Format . Statement_Indentation : Indent_Range := 3
Specifies the number of columns the formatter indents the second and
subsequent lines of a statement when the statement has to be broken because it
is longer than Line_Length. The formatter indents Statement_Indentation number
of columns only if there is no lexical construct with which the indented code
can be aligned.
Format . Statement_Length : Line_Range := 35
Specifies the number of columns reserved on each line to display a statement.
If the current level of indentation allows for fewer than Statement_Length
columns on a line, then the formatter starts over with the Wrap_Indentation
column as its new level of indentation. This practice prevents deeply nested
statements from being printed beyond the right margin.

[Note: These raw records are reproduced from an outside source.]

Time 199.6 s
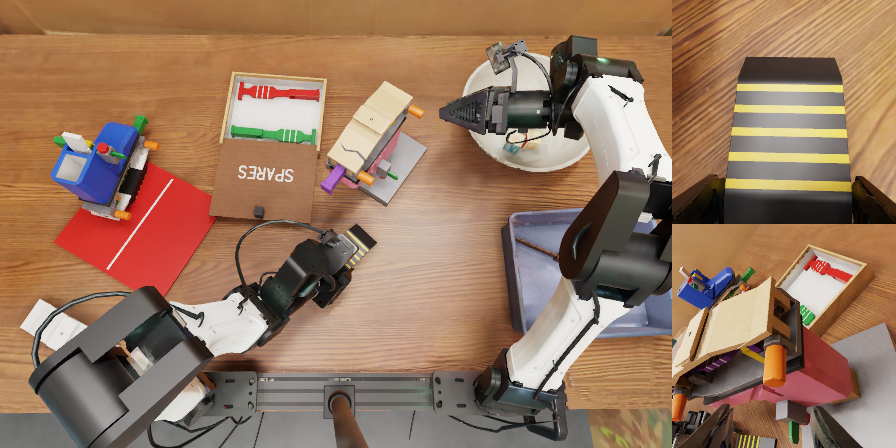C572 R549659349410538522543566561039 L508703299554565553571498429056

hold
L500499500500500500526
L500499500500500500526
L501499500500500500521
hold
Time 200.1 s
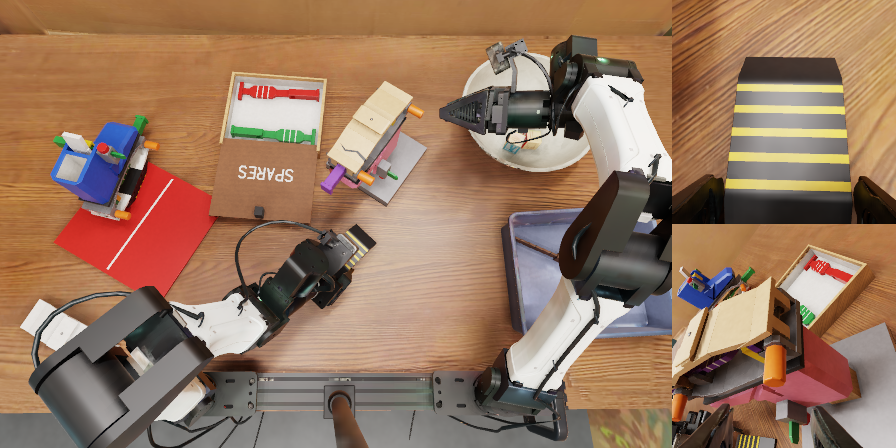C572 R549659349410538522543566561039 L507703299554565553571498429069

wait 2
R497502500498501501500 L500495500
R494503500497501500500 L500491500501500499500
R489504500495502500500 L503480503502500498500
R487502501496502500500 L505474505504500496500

Format . Wrap_Indentation : Line_Range := 16
Specifies the column at which the formatter begins the next level of
indentation when the current level of indentation does not allow for
Statement_Length. This practice prevents deeply nested statements from being
printed beyond the right margin.
Alignments
Format . Consistent_Breaking : Integer := 1
Controls the formatting of lists of the form (xxx:aaa; yyy:bbb), which appear
in subprogram formal parts and as discriminants in type declarations. It also
controls formatting of lists of the form (xxx=>aaa, yyy=>bbb), which
appear in subprogram calls and aggregates. Since this option is non-zero (True),
when a list does not fit on a line, every element of the list begins on a new
line.
Format . Alignment_Threshold : Line_Range := 20
Specifies the number of blank spaces that the formatter can insert to align
lexical constructs in consecutive statements, such as colons, assignments, and
arrows in named notation. If more than this number of spaces would be needed to
align a construct, the construct is left unaligned.
Note that in
order to force a certain layout, the programmer can insert an end-of-line, or
line break that will not be removed by the formatter by entering <space>
<space> <carriage-return>.
Using this
technique, and in order to improve legibility and maintainability, lists of Ada
elements should be broken to contain only one element per line, when the list
exceeds 3 items, and when they do not fit on one line. In particular this
applies to the following Ada constructs (as defined in Appendix E of the Ada
Reference Manual [ISO87]):
argument association
pragma Suppress (Range_Check,
On => This_Type,
On => That_Type, On => That_Other_Type);
identifier list, component list
Next_Position,
Previous_Position,
Current_Position : Position;
type Some_Record is
record
A_Component,
B_Component,
C_Component : Component_Type;
end record;
enumeration type definition
type Navaid is
(Vor,
Vor_Dme,
Dme,
Tacan,
Vor_Tac,
NDB);
discriminant constraint
subtype Constrained is Element
(Name_Length => Name'Length,
Valid => True,
Operation => Skip);
sequence of statements (done by formatter)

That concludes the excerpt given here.